As a dramatic occasion, the Academy Awards for 1954 fell somewhat flat.
To save time, NBC decided to tidy away the lists of nominees by rolling them as a sort of title sequence at the beginning of the program, and in their absence it became clear that the recitation of the names in each category was an essential ingredient of the suspense. But when William Holden stepped up with the envelope containing the name of the Best Actress, the tension was palpable. A gutsy but frequently charmless old stager was pitted against an equally gutsy new girl who had worked very hard at being charm personified. Holden himself made no secret of his delight as he read out Grace’s name. He had a broad smile across his face, and there were cheers and spontaneous cries of ‘‘Bravo!’’ from Grace’s supporters in the crowd. Grace herself was quite lost for words. “The thrill of this moment,” she said, “prevents me from saying exactly what I feel.” Then, in front of the whole theater and a television audience of millions, the ice maiden burst into tears.

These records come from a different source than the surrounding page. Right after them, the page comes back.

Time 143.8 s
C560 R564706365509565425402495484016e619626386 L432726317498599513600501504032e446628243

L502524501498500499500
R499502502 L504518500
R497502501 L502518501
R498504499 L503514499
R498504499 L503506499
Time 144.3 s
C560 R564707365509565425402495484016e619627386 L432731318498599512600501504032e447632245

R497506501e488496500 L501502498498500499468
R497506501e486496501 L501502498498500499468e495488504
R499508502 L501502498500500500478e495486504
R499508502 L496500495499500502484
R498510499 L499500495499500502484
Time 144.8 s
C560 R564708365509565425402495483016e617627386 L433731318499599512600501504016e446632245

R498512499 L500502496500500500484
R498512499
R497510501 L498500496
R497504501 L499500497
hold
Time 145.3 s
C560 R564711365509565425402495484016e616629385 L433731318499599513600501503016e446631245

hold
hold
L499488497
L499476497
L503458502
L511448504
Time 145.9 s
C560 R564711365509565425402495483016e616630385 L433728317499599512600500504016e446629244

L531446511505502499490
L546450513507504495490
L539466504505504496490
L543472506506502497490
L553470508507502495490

Up on the third floor of the hospital, Sid Luft, Judy Garland’s husband, was frank in his disgust. “Fuck the Academy Awards,” he said, putting his arms around his wife as the TV cameramen unplugged their equipment and started to go home. “You’ve got yours in the incubator.” Judy Garland herself never bothered to hide her opinion that she had been gypped, sniffing at the thought of Grace Kelly “taking off her fucking makeup and grabbing MY Oscar.” Judy Garland received over a thousand telegrams of condolence following the ceremony—her most treasured coming from Groucho Marx. “Dear Judy,” he wired, “this is the biggest robbery since Brink’s.”